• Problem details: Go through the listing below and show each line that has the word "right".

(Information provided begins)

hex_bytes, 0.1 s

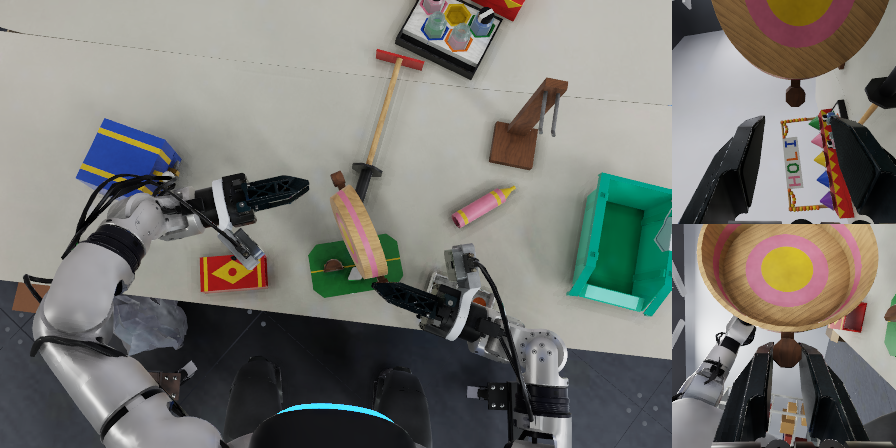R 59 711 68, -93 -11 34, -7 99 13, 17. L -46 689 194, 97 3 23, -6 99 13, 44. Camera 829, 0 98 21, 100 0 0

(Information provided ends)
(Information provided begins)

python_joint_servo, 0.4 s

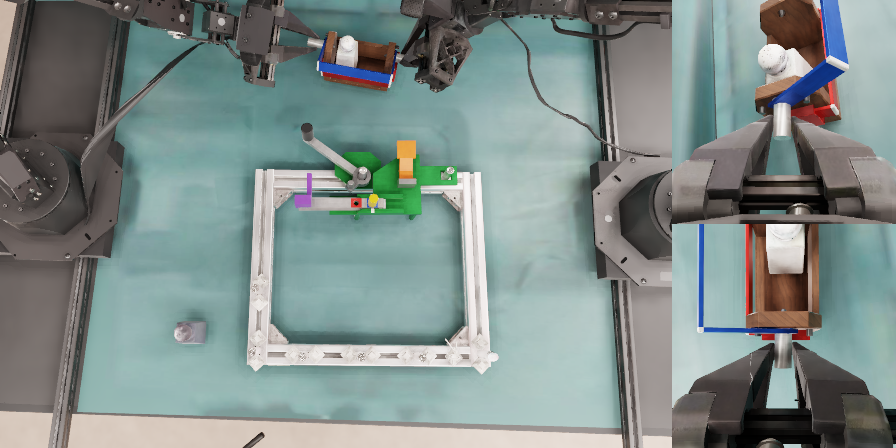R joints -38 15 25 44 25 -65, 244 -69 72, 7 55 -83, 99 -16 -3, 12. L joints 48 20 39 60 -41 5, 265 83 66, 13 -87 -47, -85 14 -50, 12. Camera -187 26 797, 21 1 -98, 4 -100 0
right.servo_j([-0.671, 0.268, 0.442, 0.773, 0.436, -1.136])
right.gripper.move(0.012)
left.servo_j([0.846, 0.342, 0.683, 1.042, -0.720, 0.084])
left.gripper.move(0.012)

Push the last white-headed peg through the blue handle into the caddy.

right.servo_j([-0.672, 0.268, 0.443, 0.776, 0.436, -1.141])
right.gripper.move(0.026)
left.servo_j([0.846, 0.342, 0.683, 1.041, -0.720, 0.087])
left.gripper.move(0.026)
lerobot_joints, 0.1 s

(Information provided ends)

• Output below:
right.servo_j([-0.671, 0.268, 0.442, 0.773, 0.436, -1.136])
right.gripper.move(0.012)
right.servo_j([-0.672, 0.268, 0.443, 0.776, 0.436, -1.141])
right.gripper.move(0.026)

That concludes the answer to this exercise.